Como se tornar um escritor

Como se tornar um escritor  

Jornal do BrasilWander Lourenço*  
Observe que para se tornar escritor é preciso antes se constituir um leitor digno de compreender a concepção de uma obra de ficção em toda a sua estrutura através das diretrizes do ato de narrar, conforme explicitou Benjamin. Com a perspicácia de quem passeia por sobre um pântano de areia movediça, com vozes subterrâneas ou abismos, ignotas cavernas e sofisticadas armadilhas, o escritor em formação precisará percorrer o espaço da narrativa com o cuidado de uma presa difícil e arredia, habituada ao perigo do percurso repleto de apólogos, parábolas, símbolos, sons, fábulas, signos, cores, alegorias e mitos. Daí a importância da leitura que, por mais que sirva para iniciar o futuro literato como espectador do árduo ofício literário, sobretudo o impelirá a uma formação intelectual que será utilizada como parâmetro ou lição para a posterior escrita de um livro, que seja digno de ser lido por um ser seu semelhante ou um elemento extraterrestre provindo de um hemisfério ou galáxia equidistante a se locomover ao redor do planeta Terra.
Para se tornar escritor é necessário ter a coragem de desafiar a cronologia vaga e imaginária da fabulação, para correr riscos sem aversão ou medo de se aventurar a uma escritura que lide com a divinamente humana invenção propositada por um verbo bíblico do Gênesis, conforme sobrescrito por Moisés. Para se tornar escritor é preciso adestrar a imaginação, qual um cavalo alado dos contos de fada e infância, a deslizar por sobre fórmulas de elaboração de gêneros e métodos práticos de confabulação ficcional, a fim de se propor um diálogo ou ruptura significativa aos padrões da tradição fincada pela frágil pena de um escriba consagrado pela memória do tempo, a que chamamos de posteridade.
Para se tornar escritor é necessário afinar talento e estilo na Harpa de um habilidoso artesão conhecido por Homero a lavorar, humanamente, com o seu mágico instrumento os manuscritos eternizados pelas reminiscências de Cronos, pois que da mesma argila de que se fez o Adão o autor se prestará a ser um Deus de mentira a moldar personagens à imagem e semelhança de criaturas fictícias. Para se tornar escritor é preciso navegar por mares nunca dantes navegados por nós ou Camões, sem manual de cabotagem, mapa de tesouro ou bússola, de maneira que a precisão da existência se submeta ao lúdico da travessia a inspirar a quimera da alquimia de se transformar ideia em histórias, para concertar a ópera dos homens concebida por Dionísio ou Apolo, conforme o fizera Orfeu.

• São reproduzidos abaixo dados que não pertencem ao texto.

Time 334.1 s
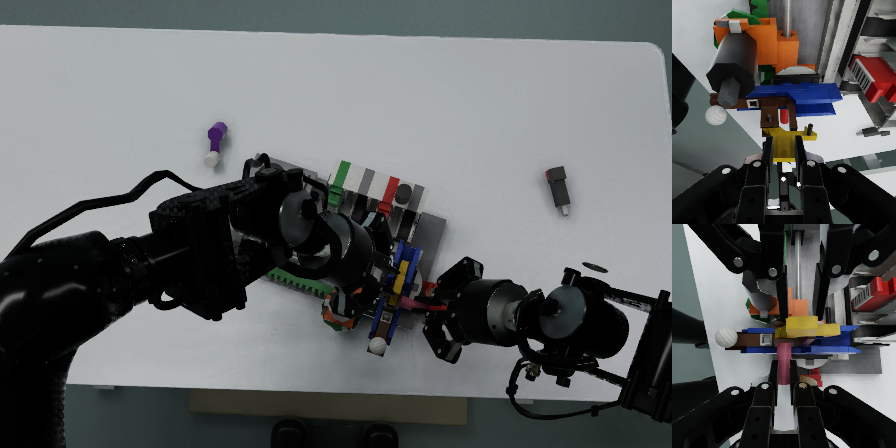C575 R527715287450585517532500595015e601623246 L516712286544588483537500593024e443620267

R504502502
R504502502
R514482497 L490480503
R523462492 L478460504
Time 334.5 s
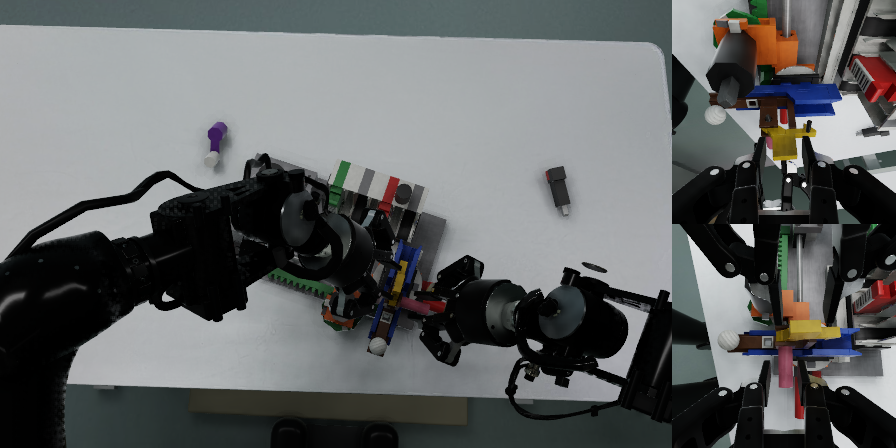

Caberia, enfim, dizer ao protótipo de escritor que a literatura é uma dama exigente e promíscua que, embora se incline a tantos outros amantes que com ela se deitam em palácios ou alcovas, sem pudor cobrará atenção e exclusividade daquele que se arvora a desafiar a Providência por intermédio de um faz de conta de luz a se moldar pela vara de condão que, decerto, esboça a Floresta povoada por ruídos e sombras, a que chamamos criação.